In Phase Two, the Fed focused on combating deflationary pressures in 2009 and 2010 by buying up bonds to force investors into riskier assets. It succeeded.
But Phase Three, achieving lift-off for an economy that is stuck on the runway, is proving much harder — and the tools left at the Fed’s disposal are fewer with limited or even questionable impact.
Moreover, they are not designed to tackle the complexity of the challenges that plague the global economy.
Unlike 2007-2009, the epicenter of the current financial market turmoil lies not in the United States but in Europe, and it is government balance sheets not banks that are causing upheaval. Europe’s fragmented political leadership has proven itself ill equipped to address the government debt strains quickly, and there is little that Bernanke can do about that.

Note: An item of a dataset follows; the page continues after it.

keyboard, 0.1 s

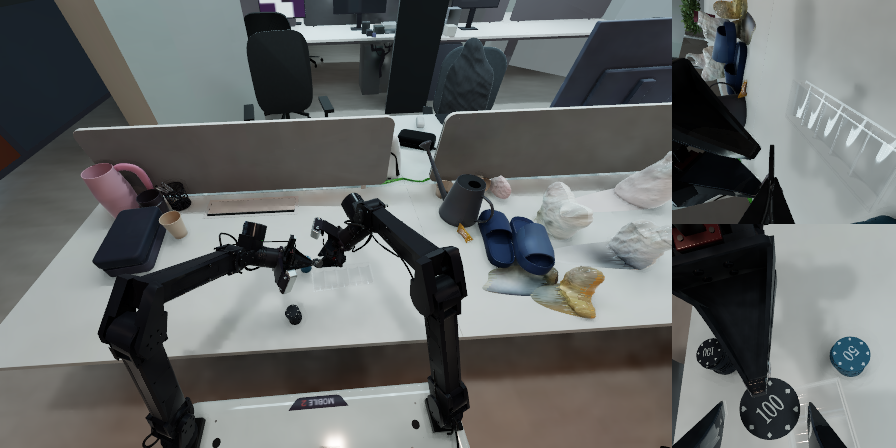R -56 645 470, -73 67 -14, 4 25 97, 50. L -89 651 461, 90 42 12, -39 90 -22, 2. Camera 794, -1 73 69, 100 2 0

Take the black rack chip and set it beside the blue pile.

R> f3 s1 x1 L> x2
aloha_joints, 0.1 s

“Part of the problem in the past two weeks that led to the excess volatility in markets was the realization that no one is in charge, and that puts a lot of weight on Bernanke and the central bankers,” said Kenneth Rogoff, a professor of economics at Harvard University.

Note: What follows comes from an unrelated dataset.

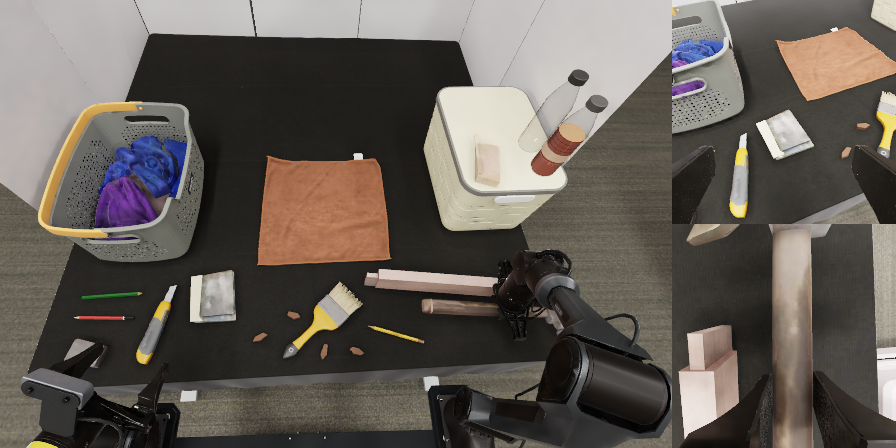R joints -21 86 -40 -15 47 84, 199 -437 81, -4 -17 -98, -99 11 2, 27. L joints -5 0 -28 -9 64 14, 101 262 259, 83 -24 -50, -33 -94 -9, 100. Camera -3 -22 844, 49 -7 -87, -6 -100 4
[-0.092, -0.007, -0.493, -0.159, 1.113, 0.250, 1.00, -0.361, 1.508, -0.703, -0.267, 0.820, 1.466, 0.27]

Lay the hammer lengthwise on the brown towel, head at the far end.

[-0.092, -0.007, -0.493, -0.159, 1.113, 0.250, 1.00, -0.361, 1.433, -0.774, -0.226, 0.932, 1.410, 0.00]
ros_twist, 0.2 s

Three years ago, the financial technocrats were able to swoop in and deliver a strategy to save the world from financial crisis.
Bernanke, the soft-spoken professor of the Great Depression, and Hank Paulson, the swash-buckling Wall Street titan turned U.S. Treasury secretary under President George W. Bush, worked alongside Group of 20 colleagues to unleash roughly $5 trillion in rescue measures.
They slashed interest rates, bought up bad debt, pumped capital into banks and launched government stimulus programs. Financial markets recovered and growth took off.
They were temporary fixes. The hope was that economic growth would reach lift-off speed and become self-sustaining for long enough to pay off the accumulated debts and bailout costs.
Instead, growth is stumbling in Europe and the United States. The bad debt that piled up in banks was transferred to government balance sheets, pushing out budget deficits which markets now are less willing to finance in already overburdened countries.
Rogoff said the current economic problems stem from government leaders failing to confront the harsh reality of how long it would take to work through a deep debt crisis.
“At first they took the easy route,” he said. “They temporized and thought it was a good strategy at the time — guaranteeing everything, bailing out the financial system, put the problems on ice and hope that future growth would ameliorate the problem.
“But it was a very risky one because it deepened the financial crisis. Their approach is coming back and boomeranging in that because the debt problems are not going away, they are getting worse, they cannot keep kicking the can down the road. The ability to temporize is fading fast,” he said.
The rocky climate leaves Bernanke under pressure to lay out a grand plan.
He has given no indication that he will deliver solutions on Friday when he addresses an annual central bank conference in Jackson Hole, Wyoming. Instead, he is expected to downgrade his economic assessment, affirm that an easy monetary policy remains firmly in place and explain the risks and benefits of the various balance sheet options the Fed could use, should economic conditions worsen in the months ahead.
Mohamed El-Erian, chief executive of Pacific Investment Management Co, operator of the world’s largest bond fund, said Bernanke would be wise to go one step further. He could explain that any monetary steps to be truly effective should be reinforced by government measures — namely a comprehensive package of structural reforms such as an overhaul of the tax code and labor market, infrastructure investment, pension and healthcare reforms.
Bernanke could use his speech not only to lay out monetary options but also be the “warm-up” act for President Barack Obama’s unveiling of his jobs package in September. He could convince politicians they must join in lifting growth.
“Anything beyond this would run the risk of the Fed building another costly bridge to nowhere.” El-Erian said in an economics blog on Thursday.